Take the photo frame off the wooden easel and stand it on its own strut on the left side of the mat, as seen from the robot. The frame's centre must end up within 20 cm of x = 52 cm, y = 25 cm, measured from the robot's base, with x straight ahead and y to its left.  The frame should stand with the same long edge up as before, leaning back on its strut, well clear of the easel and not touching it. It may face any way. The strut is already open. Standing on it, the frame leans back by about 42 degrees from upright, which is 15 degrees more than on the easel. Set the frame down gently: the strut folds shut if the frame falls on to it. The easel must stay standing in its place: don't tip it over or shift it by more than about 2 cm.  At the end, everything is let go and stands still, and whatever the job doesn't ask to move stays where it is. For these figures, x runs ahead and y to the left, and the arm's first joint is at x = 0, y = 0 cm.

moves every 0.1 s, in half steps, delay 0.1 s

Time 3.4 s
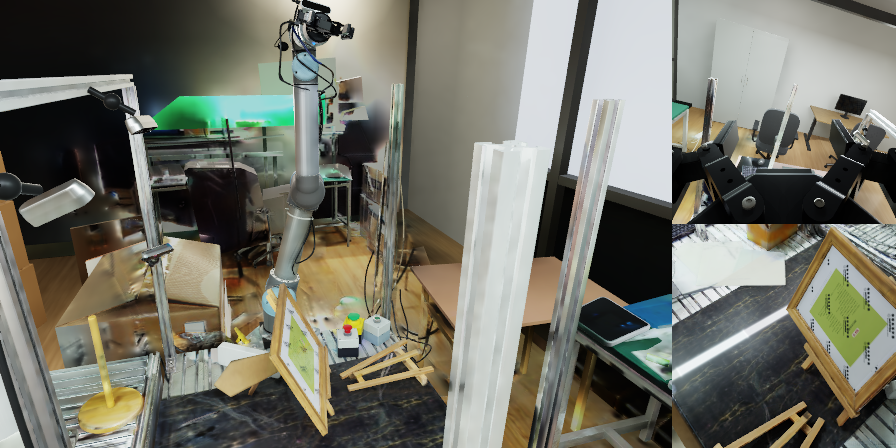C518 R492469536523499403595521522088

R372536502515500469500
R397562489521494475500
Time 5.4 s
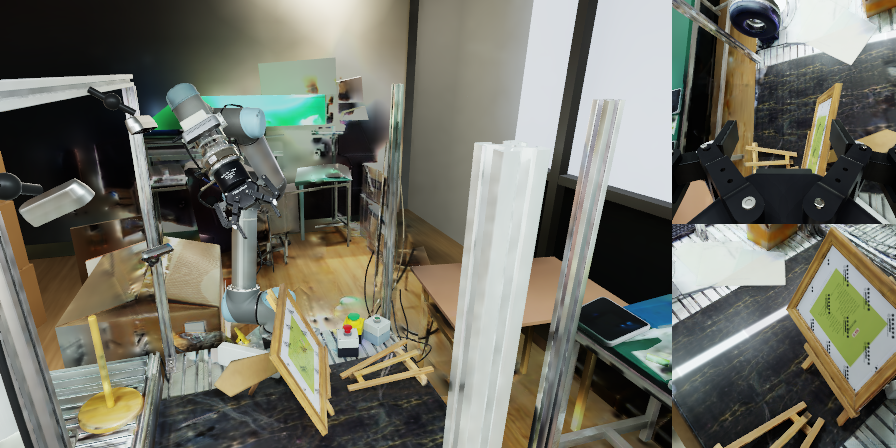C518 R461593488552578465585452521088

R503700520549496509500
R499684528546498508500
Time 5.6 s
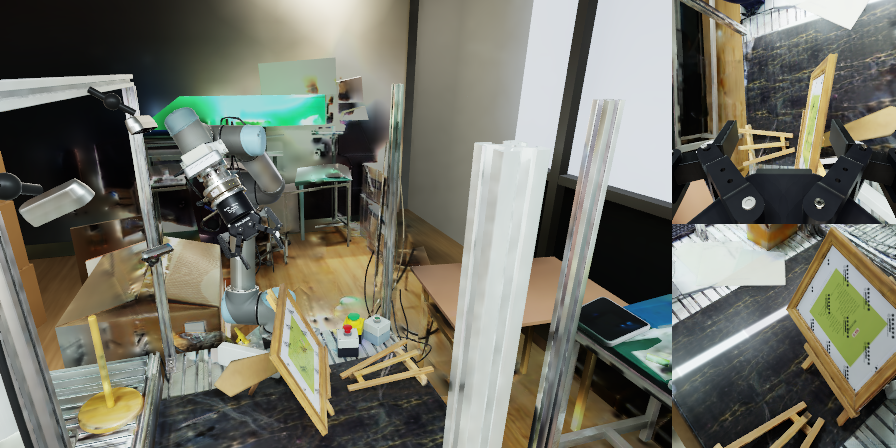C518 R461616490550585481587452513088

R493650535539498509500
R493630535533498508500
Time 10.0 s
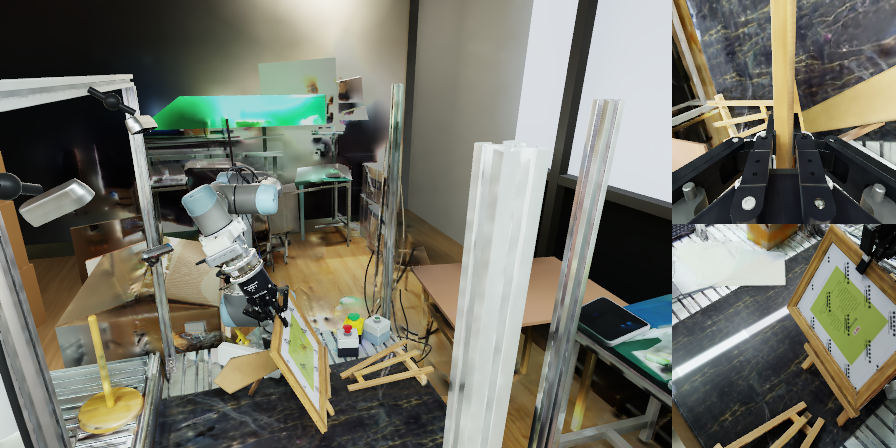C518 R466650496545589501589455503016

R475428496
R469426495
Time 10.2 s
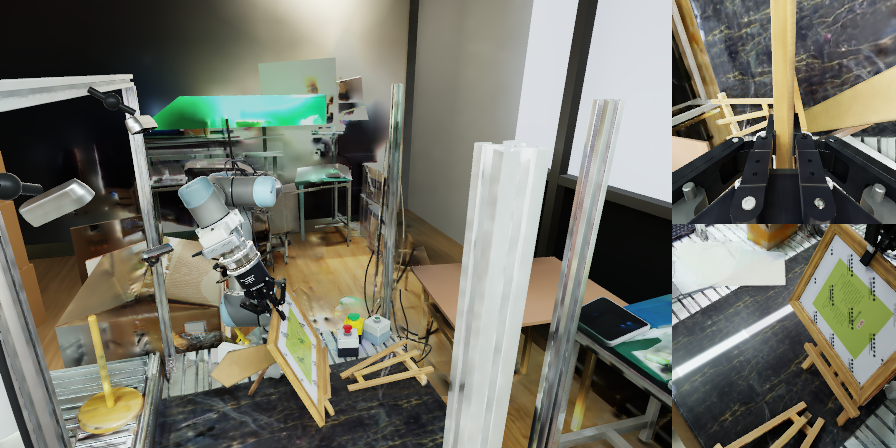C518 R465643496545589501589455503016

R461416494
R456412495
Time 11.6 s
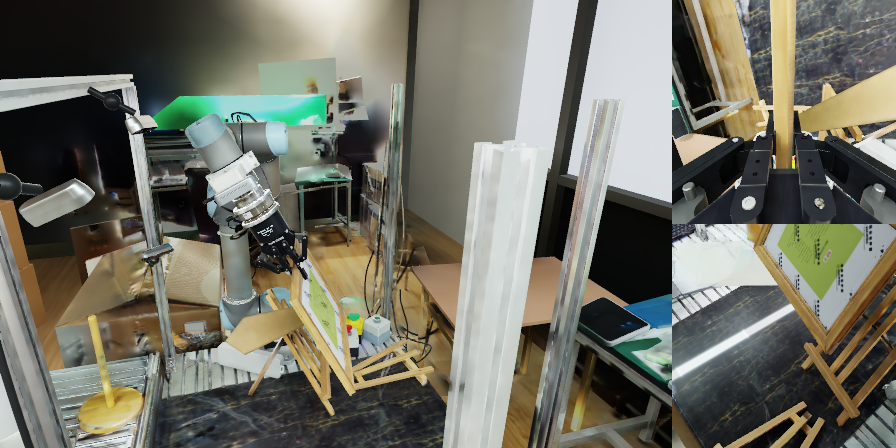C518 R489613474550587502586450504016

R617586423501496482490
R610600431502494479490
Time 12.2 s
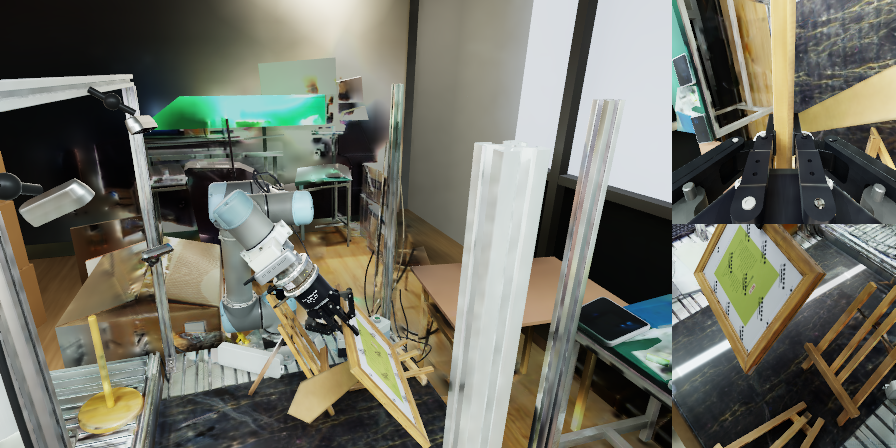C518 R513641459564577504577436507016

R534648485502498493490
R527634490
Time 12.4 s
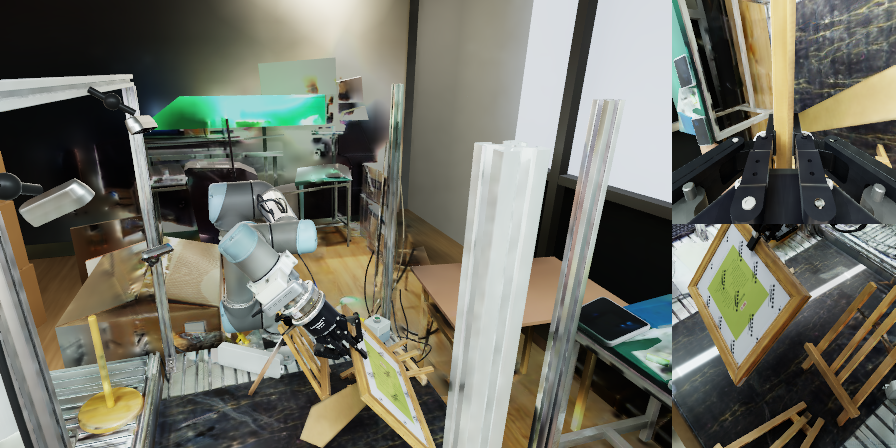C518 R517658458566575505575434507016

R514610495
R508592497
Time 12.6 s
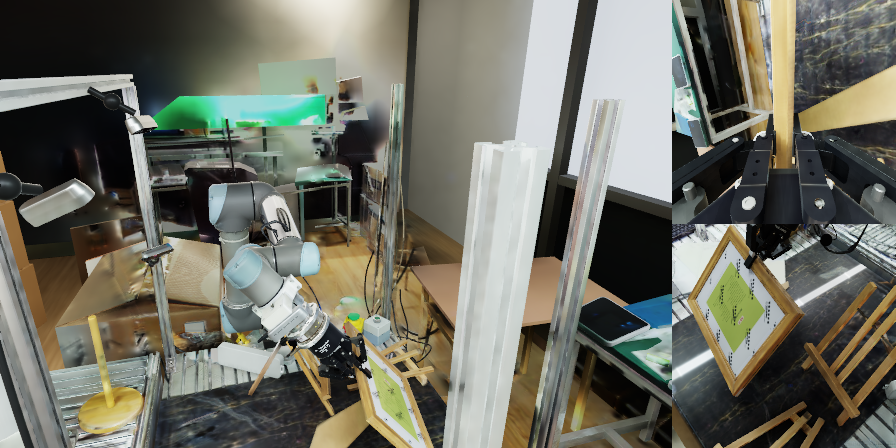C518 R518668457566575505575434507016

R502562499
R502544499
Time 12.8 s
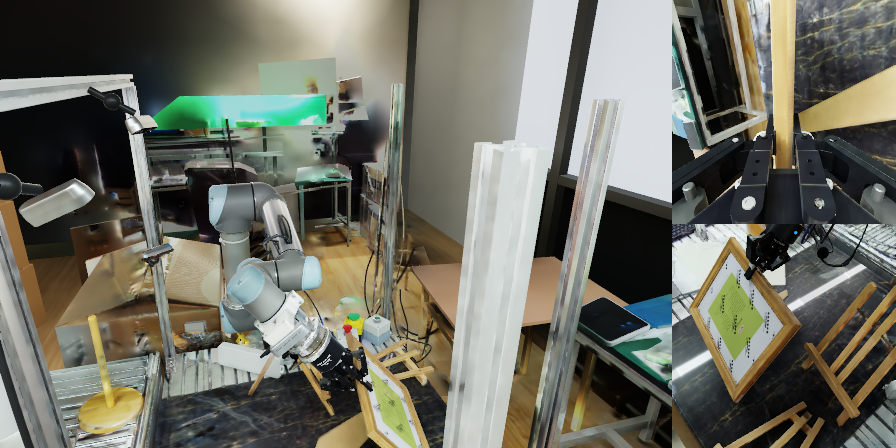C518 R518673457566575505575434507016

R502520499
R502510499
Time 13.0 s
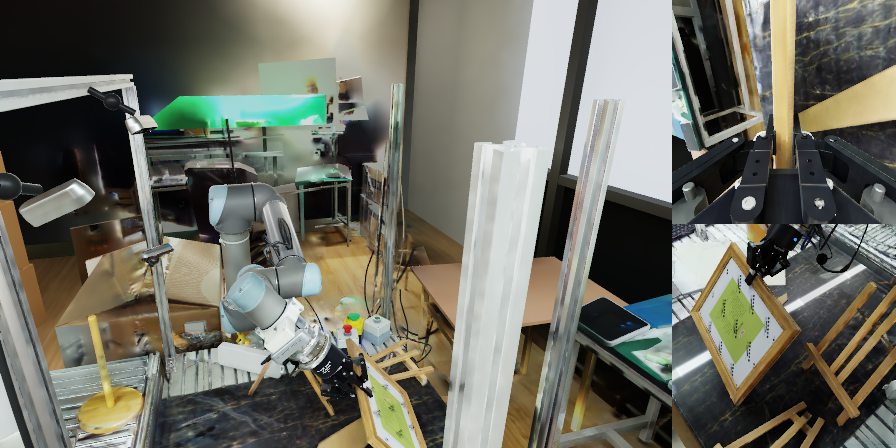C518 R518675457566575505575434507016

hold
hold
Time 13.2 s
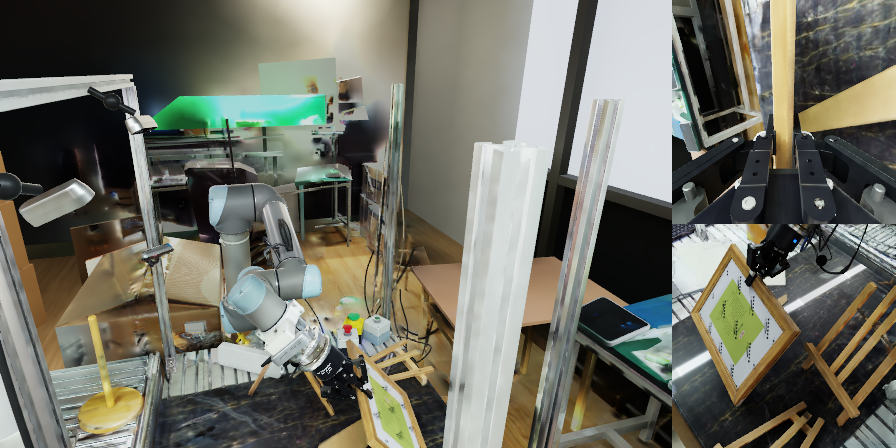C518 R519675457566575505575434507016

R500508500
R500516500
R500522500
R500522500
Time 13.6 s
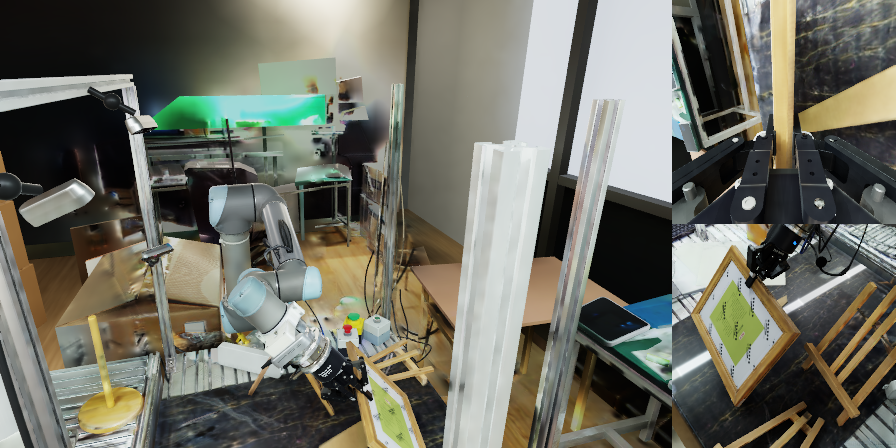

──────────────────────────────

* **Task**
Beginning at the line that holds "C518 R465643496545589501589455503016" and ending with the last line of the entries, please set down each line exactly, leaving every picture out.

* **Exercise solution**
C518 R465643496545589501589455503016

R461416494
R456412495
Time 11.6 s
C518 R489613474550587502586450504016

R617586423501496482490
R610600431502494479490
Time 12.2 s
C518 R513641459564577504577436507016

R534648485502498493490
R527634490
Time 12.4 s
C518 R517658458566575505575434507016

R514610495
R508592497
Time 12.6 s
C518 R518668457566575505575434507016

R502562499
R502544499
Time 12.8 s
C518 R518673457566575505575434507016

R502520499
R502510499
Time 13.0 s
C518 R518675457566575505575434507016

hold
hold
Time 13.2 s
C518 R519675457566575505575434507016

R500508500
R500516500
R500522500
R500522500
Time 13.6 s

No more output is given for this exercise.